If the U.S. presidential race does indeed result in a victory for Donald Trump, it’s likely to spark a range of reactions in both traditional and crypto markets. Trump’s previous administration had mixed reactions from investors, but his policies were generally seen as favourable to businesses, with deregulation efforts, tax cuts, and a focus on encouraging growth in certain sectors. For crypto markets, any favourable stance on blockchain and crypto innovation could continue to be a major catalyst for bullish sentiment, especially if Trump were to signal support for further regulatory clarity or adoption.
Some likely impact of a Trump win will be:
Bitcoin (BTC): Bitcoin, often viewed as a hedge against economic uncertainty and inflation, could see an uptick in demand if markets interpret Trump’s policies as leading to increased volatility in traditional financial systems or if there’s concern about inflation. Investors might flock to Bitcoin as a ‘safe haven,’ especially if they see a potential shift in fiscal or monetary policy.
Ethereum (ETH): Ethereum’s performance, on the other hand, might be more dependent on the broader trajectory of the DeFi (decentralised finance) and blockchain space, as well as any regulatory signals regarding smart contract platforms. If Trump’s administration adopts a relatively hands-off approach to crypto regulation, that could give Ethereum and other altcoins room to thrive.
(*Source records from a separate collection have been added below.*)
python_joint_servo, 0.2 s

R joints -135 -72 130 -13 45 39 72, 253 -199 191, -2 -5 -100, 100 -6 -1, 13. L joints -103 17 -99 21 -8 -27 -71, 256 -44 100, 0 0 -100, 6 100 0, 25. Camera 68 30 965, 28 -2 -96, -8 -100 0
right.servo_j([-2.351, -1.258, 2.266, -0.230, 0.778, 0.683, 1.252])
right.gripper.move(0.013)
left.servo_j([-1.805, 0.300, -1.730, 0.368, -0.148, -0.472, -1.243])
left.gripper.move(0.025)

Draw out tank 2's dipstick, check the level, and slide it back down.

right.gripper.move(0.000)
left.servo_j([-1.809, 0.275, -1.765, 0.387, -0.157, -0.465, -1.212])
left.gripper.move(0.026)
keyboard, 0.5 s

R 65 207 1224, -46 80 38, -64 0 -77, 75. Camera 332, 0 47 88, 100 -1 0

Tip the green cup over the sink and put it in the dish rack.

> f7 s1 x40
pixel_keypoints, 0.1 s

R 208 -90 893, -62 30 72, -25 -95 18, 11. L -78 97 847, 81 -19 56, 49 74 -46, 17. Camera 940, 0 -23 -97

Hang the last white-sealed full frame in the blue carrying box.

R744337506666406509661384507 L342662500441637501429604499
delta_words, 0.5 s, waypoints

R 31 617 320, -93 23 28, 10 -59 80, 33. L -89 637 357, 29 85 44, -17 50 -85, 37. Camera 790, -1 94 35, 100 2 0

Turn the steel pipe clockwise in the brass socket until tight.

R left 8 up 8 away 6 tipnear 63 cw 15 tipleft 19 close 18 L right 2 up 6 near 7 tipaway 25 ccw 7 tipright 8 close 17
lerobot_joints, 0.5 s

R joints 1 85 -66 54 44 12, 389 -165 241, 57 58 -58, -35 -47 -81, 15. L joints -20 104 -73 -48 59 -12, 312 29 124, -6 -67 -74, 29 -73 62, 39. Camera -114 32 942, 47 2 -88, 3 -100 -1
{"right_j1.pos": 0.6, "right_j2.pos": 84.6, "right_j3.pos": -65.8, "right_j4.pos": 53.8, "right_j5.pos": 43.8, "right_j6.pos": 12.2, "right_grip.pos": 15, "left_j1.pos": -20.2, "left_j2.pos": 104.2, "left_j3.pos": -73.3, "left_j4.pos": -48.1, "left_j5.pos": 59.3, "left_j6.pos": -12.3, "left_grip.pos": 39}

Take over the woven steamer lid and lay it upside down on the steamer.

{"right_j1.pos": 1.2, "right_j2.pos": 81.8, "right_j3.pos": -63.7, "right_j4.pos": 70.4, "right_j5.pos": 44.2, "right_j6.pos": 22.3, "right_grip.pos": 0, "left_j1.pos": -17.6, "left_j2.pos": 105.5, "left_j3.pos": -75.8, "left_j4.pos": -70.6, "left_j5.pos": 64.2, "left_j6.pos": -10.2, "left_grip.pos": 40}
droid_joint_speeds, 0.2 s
However, any uncertainty around Ethereum’s scalability or competition from other blockchain platforms could keep ETH from matching Bitcoin’s explosive growth.
One of the most anticipated aspects of a new presidential administration for the crypto industry would be regulatory clarity. Under Trump’s leadership, there could be efforts to either slow down or streamline the regulatory process surrounding cryptocurrencies, potentially making it easier for institutional investors and businesses to enter the market. If Trump were to take a more crypto-friendly stance than his predecessors, that could be a key driver for further adoption and price gains in both Bitcoin and Ethereum.
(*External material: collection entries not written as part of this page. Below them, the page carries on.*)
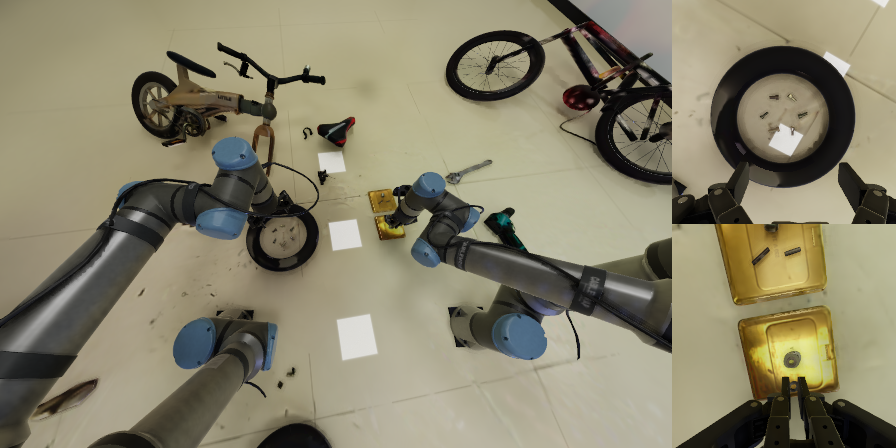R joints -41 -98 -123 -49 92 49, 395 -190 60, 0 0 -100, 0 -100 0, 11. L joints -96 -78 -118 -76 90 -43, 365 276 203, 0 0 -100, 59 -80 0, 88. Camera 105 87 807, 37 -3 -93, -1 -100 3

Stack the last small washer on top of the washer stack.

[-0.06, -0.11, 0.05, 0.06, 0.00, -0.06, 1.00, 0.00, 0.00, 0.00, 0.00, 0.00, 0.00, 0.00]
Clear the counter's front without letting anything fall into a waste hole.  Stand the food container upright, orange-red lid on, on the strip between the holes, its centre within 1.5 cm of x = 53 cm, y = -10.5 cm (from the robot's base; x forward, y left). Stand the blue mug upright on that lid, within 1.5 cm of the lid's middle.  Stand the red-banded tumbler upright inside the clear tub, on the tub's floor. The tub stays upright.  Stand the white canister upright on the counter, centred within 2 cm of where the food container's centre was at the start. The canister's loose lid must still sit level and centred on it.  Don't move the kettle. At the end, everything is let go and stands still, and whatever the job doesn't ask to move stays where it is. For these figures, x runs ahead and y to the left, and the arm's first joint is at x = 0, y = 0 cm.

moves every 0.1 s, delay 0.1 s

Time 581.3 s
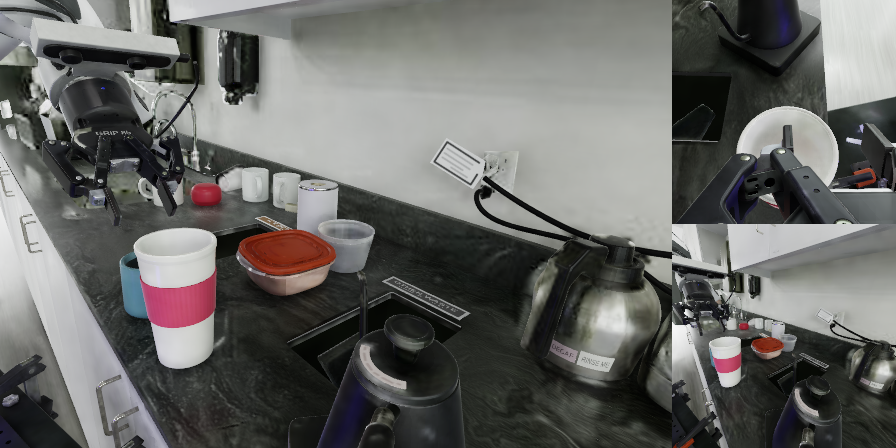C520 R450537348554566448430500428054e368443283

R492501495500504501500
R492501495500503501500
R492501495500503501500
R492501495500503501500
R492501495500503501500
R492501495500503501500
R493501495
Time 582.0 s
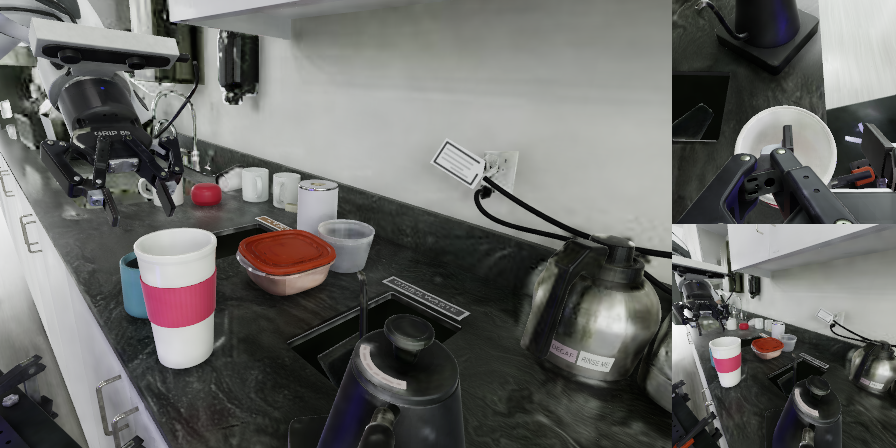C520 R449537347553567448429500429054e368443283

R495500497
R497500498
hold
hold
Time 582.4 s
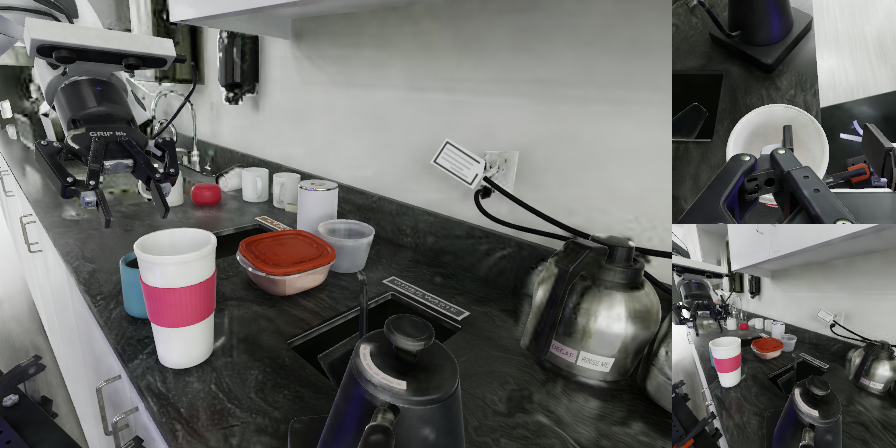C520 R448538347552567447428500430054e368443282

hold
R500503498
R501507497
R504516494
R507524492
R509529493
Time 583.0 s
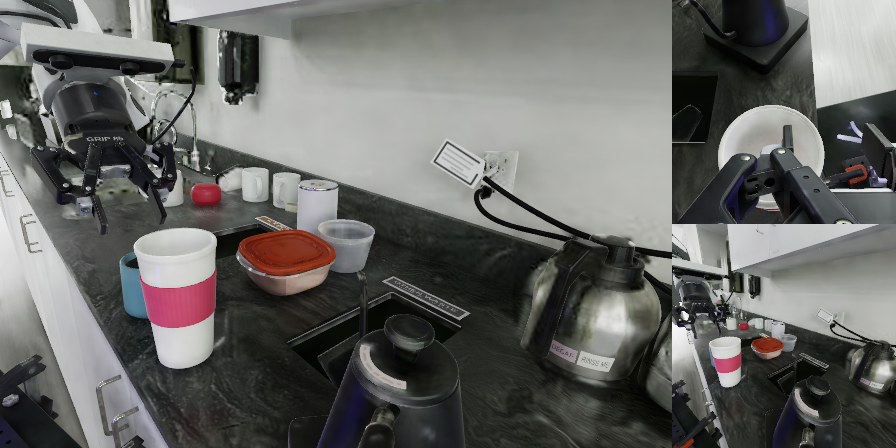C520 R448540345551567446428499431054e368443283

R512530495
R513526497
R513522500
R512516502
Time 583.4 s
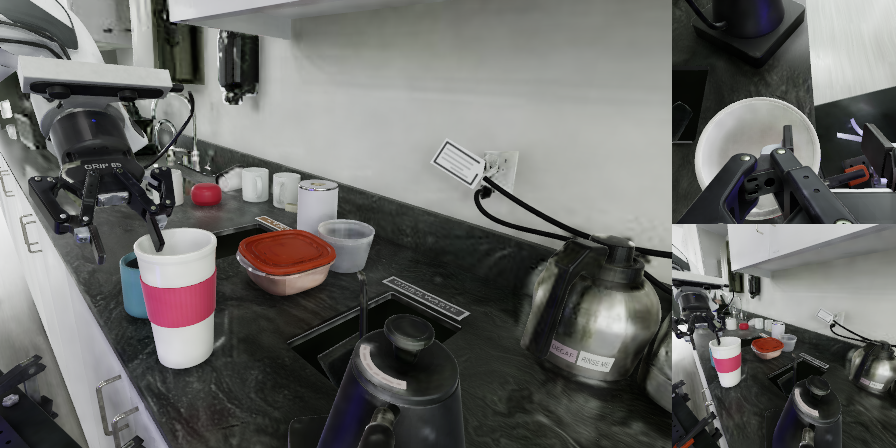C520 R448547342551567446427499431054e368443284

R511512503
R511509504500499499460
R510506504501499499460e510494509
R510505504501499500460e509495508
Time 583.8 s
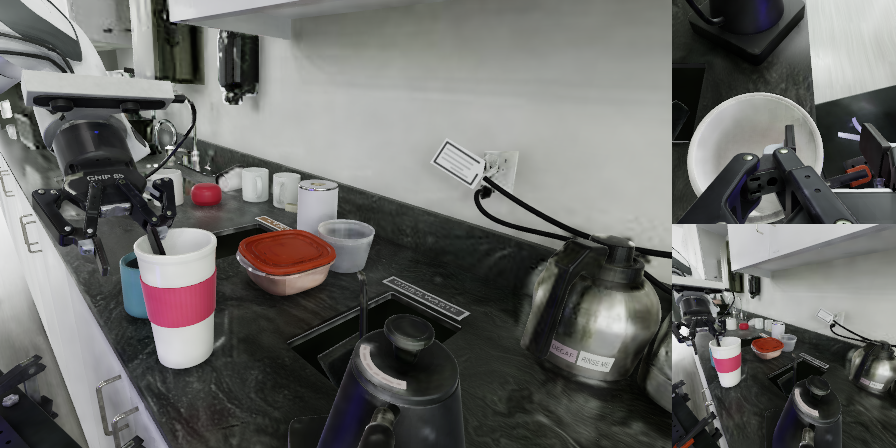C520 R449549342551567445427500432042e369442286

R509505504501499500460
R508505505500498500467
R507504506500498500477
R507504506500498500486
Depending on how Trump approaches international relations and trade, there could be a ripple effect that influences global markets. A more protectionist or isolationist stance might spur some investors to look more toward decentralised assets like Bitcoin, as traditional market channels and global trade relations could be seen as more unpredictable. On the other hand, any instability in U.S. foreign policy could push investors to seek safe-haven assets, and Bitcoin, as the first and most recognised cryptocurrency, could continue to benefit.
It will be interesting to see how things play out. In the meantime, tread with caution if you must enter the crypto market!